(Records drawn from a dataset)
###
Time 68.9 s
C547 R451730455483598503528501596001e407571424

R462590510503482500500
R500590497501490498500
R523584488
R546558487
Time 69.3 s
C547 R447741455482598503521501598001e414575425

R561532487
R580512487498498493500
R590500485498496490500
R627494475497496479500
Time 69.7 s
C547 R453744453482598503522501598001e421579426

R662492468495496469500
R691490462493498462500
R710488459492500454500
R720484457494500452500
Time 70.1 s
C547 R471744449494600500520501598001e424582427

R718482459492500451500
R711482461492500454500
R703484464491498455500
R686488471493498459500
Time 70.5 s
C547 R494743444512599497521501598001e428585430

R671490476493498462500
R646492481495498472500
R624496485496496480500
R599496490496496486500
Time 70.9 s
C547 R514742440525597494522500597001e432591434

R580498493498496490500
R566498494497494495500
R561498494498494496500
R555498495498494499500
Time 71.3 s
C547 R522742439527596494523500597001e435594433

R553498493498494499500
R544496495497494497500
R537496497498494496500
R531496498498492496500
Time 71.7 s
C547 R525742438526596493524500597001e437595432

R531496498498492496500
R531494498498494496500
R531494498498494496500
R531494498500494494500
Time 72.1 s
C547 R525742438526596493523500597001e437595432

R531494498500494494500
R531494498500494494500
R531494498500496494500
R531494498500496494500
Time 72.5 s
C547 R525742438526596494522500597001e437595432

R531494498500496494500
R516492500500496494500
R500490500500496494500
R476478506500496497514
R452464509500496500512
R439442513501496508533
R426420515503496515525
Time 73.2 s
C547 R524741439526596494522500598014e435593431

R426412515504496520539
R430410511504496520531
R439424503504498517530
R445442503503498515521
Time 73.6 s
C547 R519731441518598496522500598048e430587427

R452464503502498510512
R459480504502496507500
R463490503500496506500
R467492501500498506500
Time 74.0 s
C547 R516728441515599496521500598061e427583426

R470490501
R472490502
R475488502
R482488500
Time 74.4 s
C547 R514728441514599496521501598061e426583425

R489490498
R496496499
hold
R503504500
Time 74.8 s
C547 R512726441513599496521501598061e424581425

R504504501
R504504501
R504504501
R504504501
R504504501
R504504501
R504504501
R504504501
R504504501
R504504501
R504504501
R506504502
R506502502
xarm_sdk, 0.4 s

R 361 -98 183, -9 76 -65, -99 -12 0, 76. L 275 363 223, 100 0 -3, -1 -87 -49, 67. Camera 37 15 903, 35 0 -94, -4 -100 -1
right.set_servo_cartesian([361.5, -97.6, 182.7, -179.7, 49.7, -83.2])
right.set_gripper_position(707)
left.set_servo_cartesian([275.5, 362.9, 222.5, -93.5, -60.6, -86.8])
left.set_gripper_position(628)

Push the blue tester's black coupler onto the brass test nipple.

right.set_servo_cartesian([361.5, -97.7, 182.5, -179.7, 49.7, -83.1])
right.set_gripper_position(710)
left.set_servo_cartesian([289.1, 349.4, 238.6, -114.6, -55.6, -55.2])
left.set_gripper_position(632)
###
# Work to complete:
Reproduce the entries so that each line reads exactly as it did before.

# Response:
Time 68.9 s
C547 R451730455483598503528501596001e407571424

R462590510503482500500
R500590497501490498500
R523584488
R546558487
Time 69.3 s
C547 R447741455482598503521501598001e414575425

R561532487
R580512487498498493500
R590500485498496490500
R627494475497496479500
Time 69.7 s
C547 R453744453482598503522501598001e421579426

R662492468495496469500
R691490462493498462500
R710488459492500454500
R720484457494500452500
Time 70.1 s
C547 R471744449494600500520501598001e424582427

R718482459492500451500
R711482461492500454500
R703484464491498455500
R686488471493498459500
Time 70.5 s
C547 R494743444512599497521501598001e428585430

R671490476493498462500
R646492481495498472500
R624496485496496480500
R599496490496496486500
Time 70.9 s
C547 R514742440525597494522500597001e432591434

R580498493498496490500
R566498494497494495500
R561498494498494496500
R555498495498494499500
Time 71.3 s
C547 R522742439527596494523500597001e435594433

R553498493498494499500
R544496495497494497500
R537496497498494496500
R531496498498492496500
Time 71.7 s
C547 R525742438526596493524500597001e437595432

R531496498498492496500
R531494498498494496500
R531494498498494496500
R531494498500494494500
Time 72.1 s
C547 R525742438526596493523500597001e437595432

R531494498500494494500
R531494498500494494500
R531494498500496494500
R531494498500496494500
Time 72.5 s
C547 R525742438526596494522500597001e437595432

R531494498500496494500
R516492500500496494500
R500490500500496494500
R476478506500496497514
R452464509500496500512
R439442513501496508533
R426420515503496515525
Time 73.2 s
C547 R524741439526596494522500598014e435593431

R426412515504496520539
R430410511504496520531
R439424503504498517530
R445442503503498515521
Time 73.6 s
C547 R519731441518598496522500598048e430587427

R452464503502498510512
R459480504502496507500
R463490503500496506500
R467492501500498506500
Time 74.0 s
C547 R516728441515599496521500598061e427583426

R470490501
R472490502
R475488502
R482488500
Time 74.4 s
C547 R514728441514599496521501598061e426583425

R489490498
R496496499
hold
R503504500
Time 74.8 s
C547 R512726441513599496521501598061e424581425

R504504501
R504504501
R504504501
R504504501
R504504501
R504504501
R504504501
R504504501
R504504501
R504504501
R504504501
R506504502
R506502502
xarm_sdk, 0.4 s

R 361 -98 183, -9 76 -65, -99 -12 0, 76. L 275 363 223, 100 0 -3, -1 -87 -49, 67. Camera 37 15 903, 35 0 -94, -4 -100 -1
right.set_servo_cartesian([361.5, -97.6, 182.7, -179.7, 49.7, -83.2])
right.set_gripper_position(707)
left.set_servo_cartesian([275.5, 362.9, 222.5, -93.5, -60.6, -86.8])
left.set_gripper_position(628)

Push the blue tester's black coupler onto the brass test nipple.

right.set_servo_cartesian([361.5, -97.7, 182.5, -179.7, 49.7, -83.1])
right.set_gripper_position(710)
left.set_servo_cartesian([289.1, 349.4, 238.6, -114.6, -55.6, -55.2])
left.set_gripper_position(632)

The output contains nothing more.